Hoe dichter een persoon bij jezelf staat en bij je leefwereld komt, hoe meer je onbewust gaat reflecteren op je eigen situatie, maar een patiënt is niet geholpen met een dokter die zich door emoties laat meeslepen. Naar mijn mening hebben patiënten meer aan een empathisch arts die op een objectieve manier en met voldoende afstand de situatie overschouwt en kijkt wat in die omstandigheden de beste opties zijn, maar ik zou liegen als ik zeg dat ik bepaalde verhalen niet mee naar huis neem.

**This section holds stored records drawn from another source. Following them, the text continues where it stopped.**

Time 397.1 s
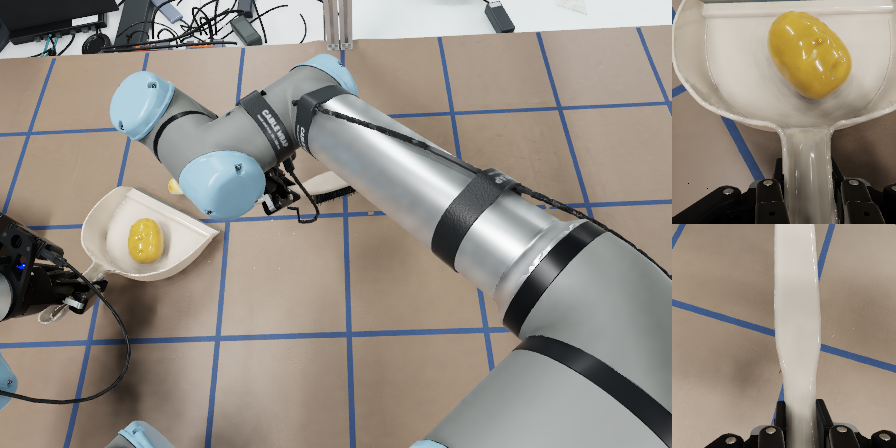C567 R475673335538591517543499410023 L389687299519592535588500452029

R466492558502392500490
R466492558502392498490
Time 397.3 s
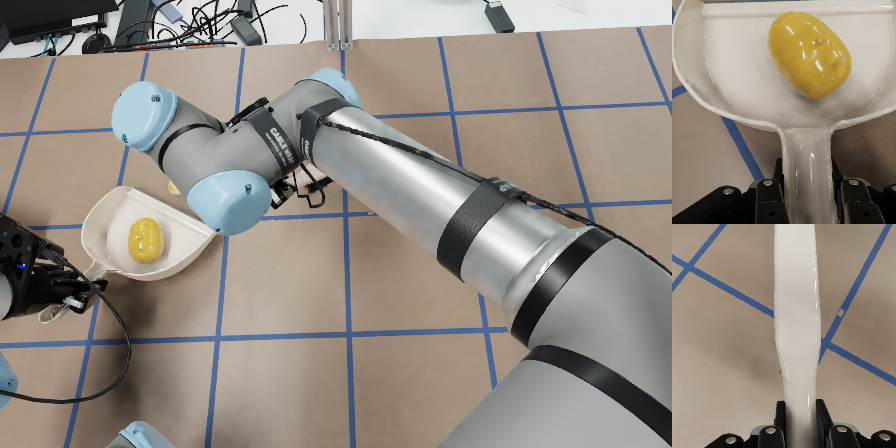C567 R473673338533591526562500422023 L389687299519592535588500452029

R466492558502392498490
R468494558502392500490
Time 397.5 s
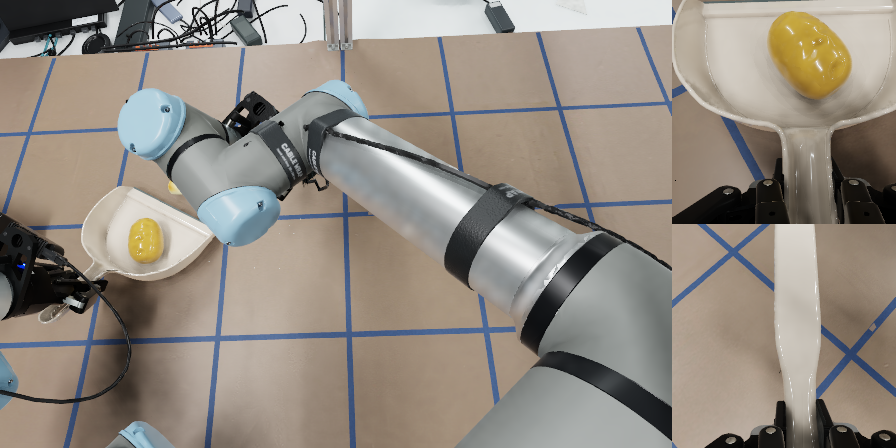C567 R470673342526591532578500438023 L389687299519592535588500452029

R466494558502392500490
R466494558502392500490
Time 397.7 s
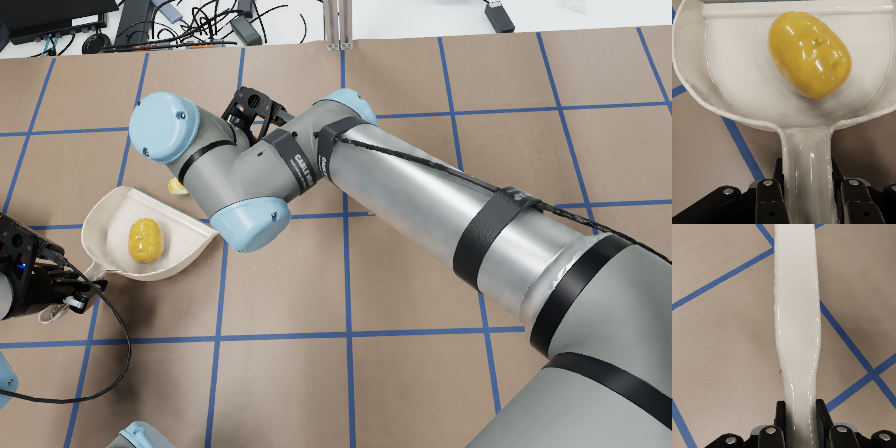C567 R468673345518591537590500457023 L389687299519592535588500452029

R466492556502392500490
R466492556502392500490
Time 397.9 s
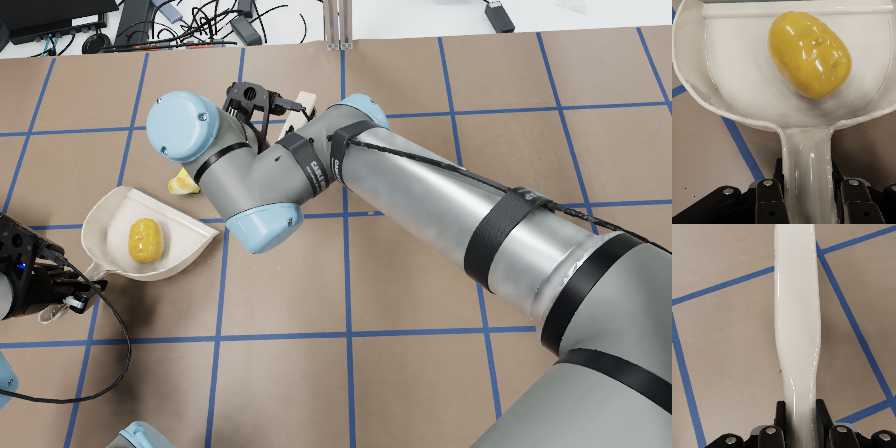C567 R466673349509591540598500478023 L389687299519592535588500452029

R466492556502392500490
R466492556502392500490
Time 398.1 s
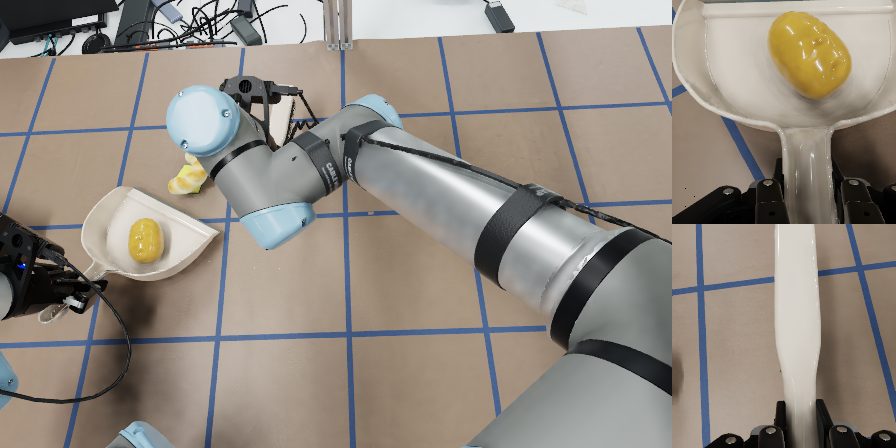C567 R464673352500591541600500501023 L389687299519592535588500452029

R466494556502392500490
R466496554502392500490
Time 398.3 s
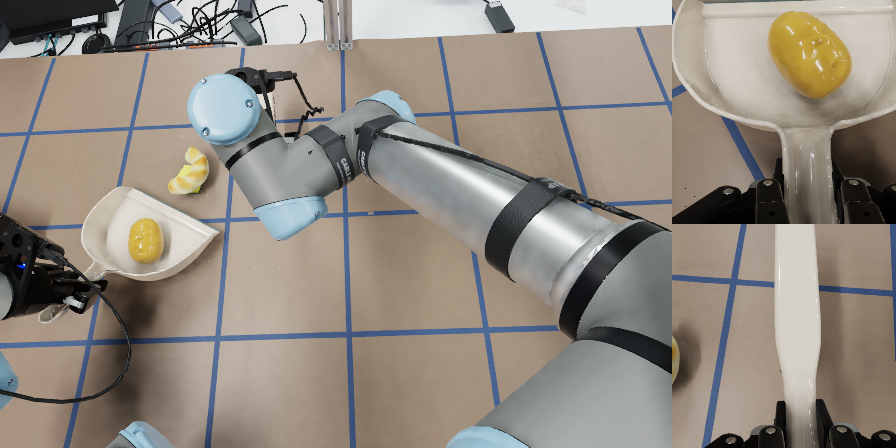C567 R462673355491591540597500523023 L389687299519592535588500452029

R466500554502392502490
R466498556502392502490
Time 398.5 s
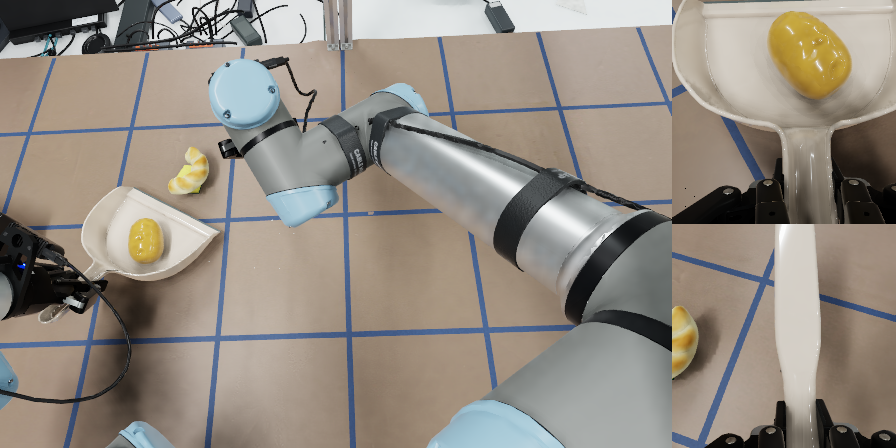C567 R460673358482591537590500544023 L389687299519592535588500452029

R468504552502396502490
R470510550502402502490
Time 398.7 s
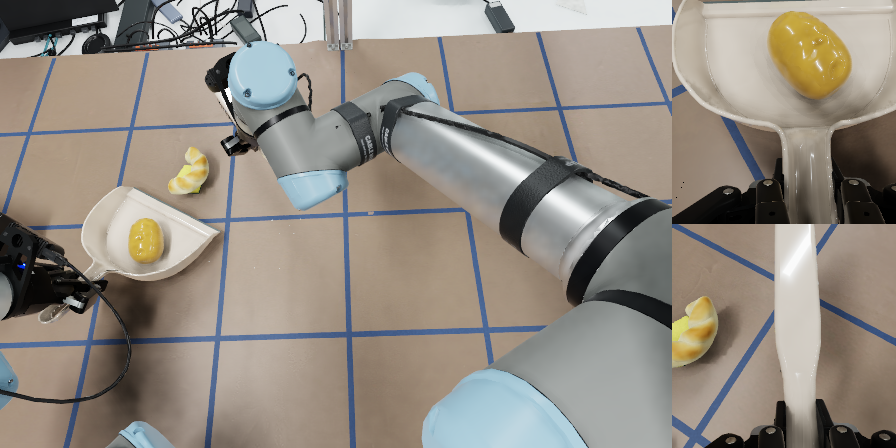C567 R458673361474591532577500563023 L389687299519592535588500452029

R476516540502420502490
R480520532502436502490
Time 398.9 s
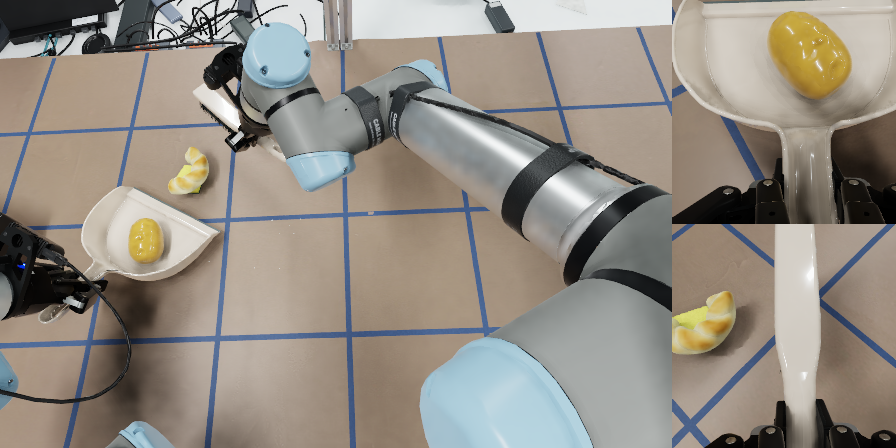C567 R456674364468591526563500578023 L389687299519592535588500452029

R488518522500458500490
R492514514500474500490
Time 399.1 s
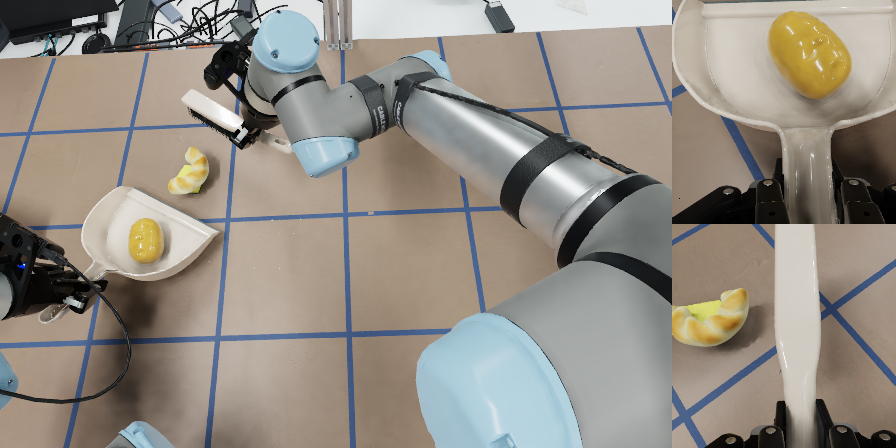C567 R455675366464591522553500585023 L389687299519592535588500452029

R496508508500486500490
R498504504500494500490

Niet alleen kommer en kwel
Er zijn momenten dat ik een stuk slechter slaap dan vroeger. Ik ben voor mezelf nog zoekende naar de beste weg, maar mocht dat nooit gebeuren, dan zou dat als oncoloog ook maar vreemd zijn. Gelukkig is mijn job niet alleen kommer en kwel en heb ik veel meer goednieuws- dan slechtnieuwsgesprekken, al zijn die laatste wel een belangrijk onderdeel van onze job en mentaal het meest belastend. Dat soort gesprekken zetten je als arts met beide benen op de grond. Dankzij de medische evolutie kunnen we vandaag enorm veel – veel meer dan vroeger – maar door die technologische vooruitgang en alle succesverhalen zou je soms vergeten dat er nog altijd mensen zijn die je niet (voor altijd) kan helpen, jammer genoeg.’